Y esas palabras taladraron la mente del chico todo el tiempo que estuvo esperando a sacar sus billetes, y mientras atravesaba el control de seguridad y la aduana, y cuando se subió al avión. Fingió estar dormido cuando el pasajero junto a él encontró su asiento.

Se suponía que se quedaría unos días con Kendra en Halifax, pero después de hacer escala en Charlotte nueve horas después, cansado y arrastrando de su mochila deportiva, mientras esperaba a comprar un café italiano, recibió un mensaje en el que su hermano le preguntaba si podía llevarlo a casa en coche.

Y los seis días con los que había creído que contaría de descanso antes de llegar a casa se desvanecieron en un parpadeo.

Dennis, el novio de Kendra, no la acompañaba. Alec atravesó las enormes puertas de cristal del aeropuerto de Halifax y encontró a Kendra esperando en la zona de vuelos internacionales, con unos jeans holgados y una camiseta roja sin espalda, porque las larguísimas ondas de cabello castaño se la cubrían.

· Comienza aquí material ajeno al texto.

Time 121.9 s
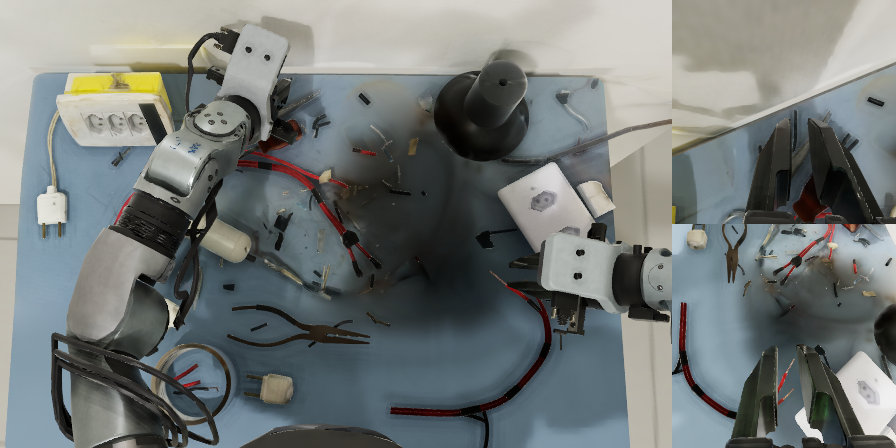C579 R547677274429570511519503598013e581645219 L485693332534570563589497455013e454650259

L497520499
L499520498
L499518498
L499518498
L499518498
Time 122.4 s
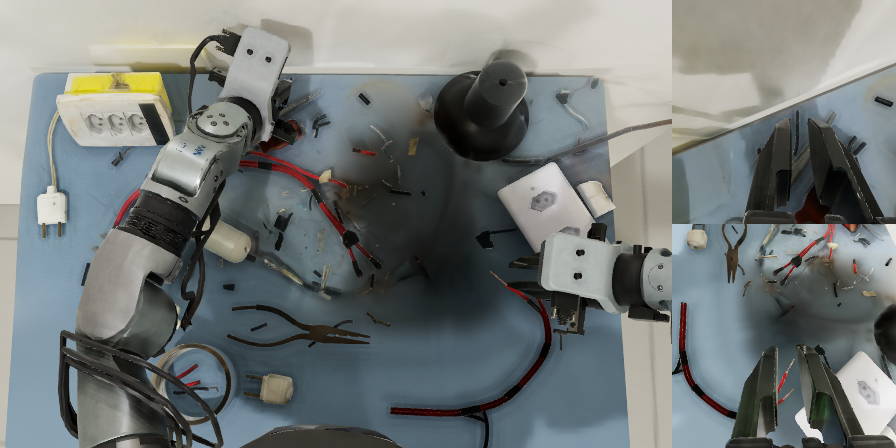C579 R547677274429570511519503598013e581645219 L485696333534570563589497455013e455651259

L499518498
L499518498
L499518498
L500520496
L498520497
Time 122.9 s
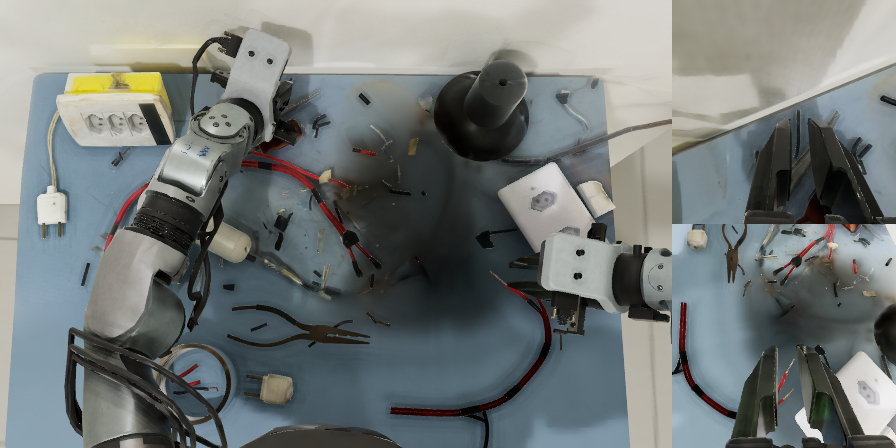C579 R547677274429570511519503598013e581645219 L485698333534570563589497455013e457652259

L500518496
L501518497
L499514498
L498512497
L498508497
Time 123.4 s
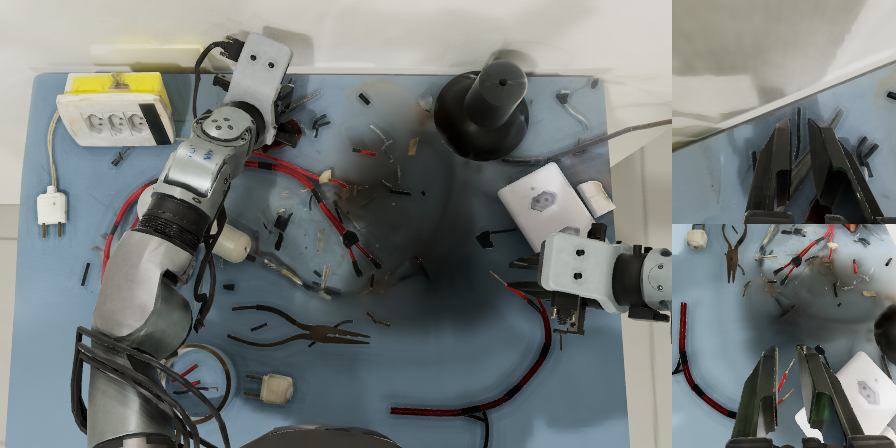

Lo acompañó al coche y subió sus mochilas en los asientos traseros, pero en cuando Alec cerró la puerta del auto y se hizo el silencio entre ellos, Kendra le preguntó qué ocurría.

Había notado que no lo miraba a los ojos.

—Si hubieras llegado en la fecha que dijiste, claro que podrías quedarte —replicó Kendra—, pero no esperaba que volvieras tan pronto. Solo ha pasado un mes y medio. ¿Por qué te fuiste?

—Me estresé —murmuró—. No estoy listo para presentársela a mamá y a Ray.

Kendra hizo una mueca. Le preguntó si quería comer algo, pero Alec respondió que había comido en el aeropuerto.